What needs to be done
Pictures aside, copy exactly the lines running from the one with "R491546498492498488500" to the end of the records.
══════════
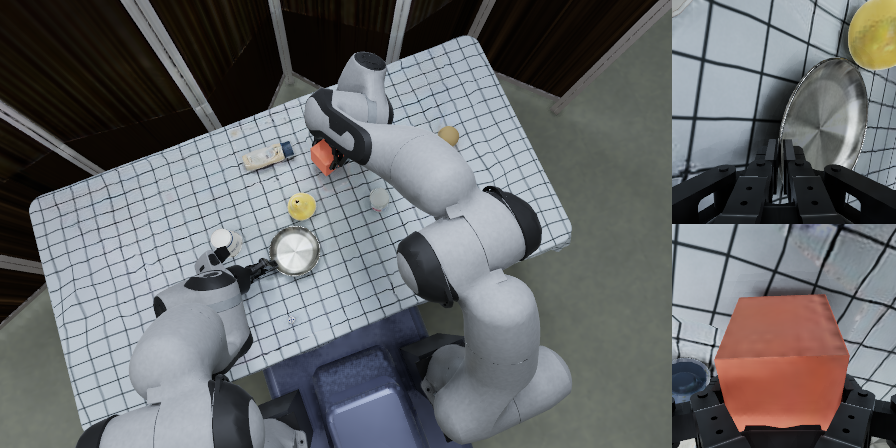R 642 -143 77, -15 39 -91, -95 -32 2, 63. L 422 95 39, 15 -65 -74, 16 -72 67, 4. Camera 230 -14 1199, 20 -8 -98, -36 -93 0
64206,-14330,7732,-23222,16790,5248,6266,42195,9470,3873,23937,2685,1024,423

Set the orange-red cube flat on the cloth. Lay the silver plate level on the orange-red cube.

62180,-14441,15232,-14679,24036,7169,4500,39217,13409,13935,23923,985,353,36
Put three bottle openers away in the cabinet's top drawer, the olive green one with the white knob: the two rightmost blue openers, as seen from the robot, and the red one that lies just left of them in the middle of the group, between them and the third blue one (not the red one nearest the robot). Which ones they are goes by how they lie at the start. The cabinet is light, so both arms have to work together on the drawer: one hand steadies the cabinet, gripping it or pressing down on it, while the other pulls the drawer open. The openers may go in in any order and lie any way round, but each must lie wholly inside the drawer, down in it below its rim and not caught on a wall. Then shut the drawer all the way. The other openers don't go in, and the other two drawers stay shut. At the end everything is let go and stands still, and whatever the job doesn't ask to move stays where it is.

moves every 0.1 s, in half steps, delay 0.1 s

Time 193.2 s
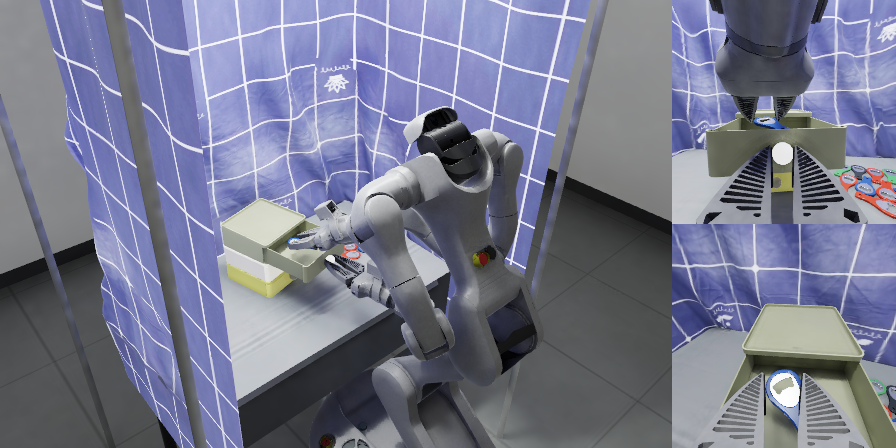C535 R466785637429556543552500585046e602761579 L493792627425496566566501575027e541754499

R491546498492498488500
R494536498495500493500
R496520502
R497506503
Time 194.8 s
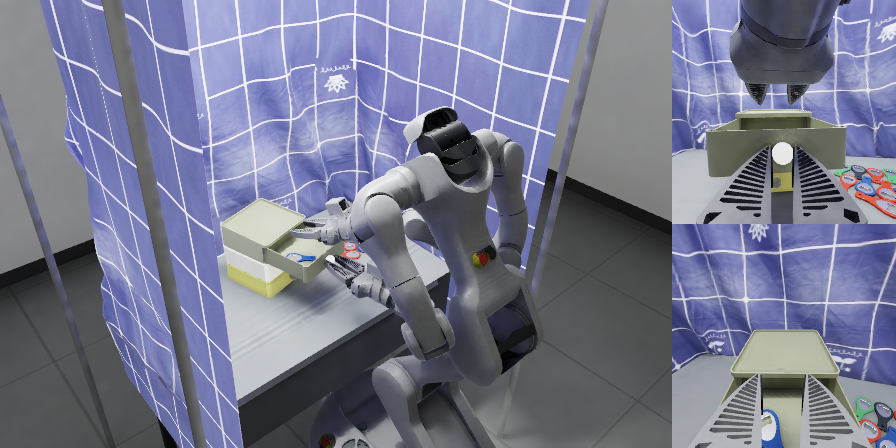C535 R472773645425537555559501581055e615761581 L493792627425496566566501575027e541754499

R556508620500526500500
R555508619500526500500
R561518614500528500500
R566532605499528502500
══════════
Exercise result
R491546498492498488500
R494536498495500493500
R496520502
R497506503
Time 194.8 s
C535 R472773645425537555559501581055e615761581 L493792627425496566566501575027e541754499

R556508620500526500500
R555508619500526500500
R561518614500528500500
R566532605499528502500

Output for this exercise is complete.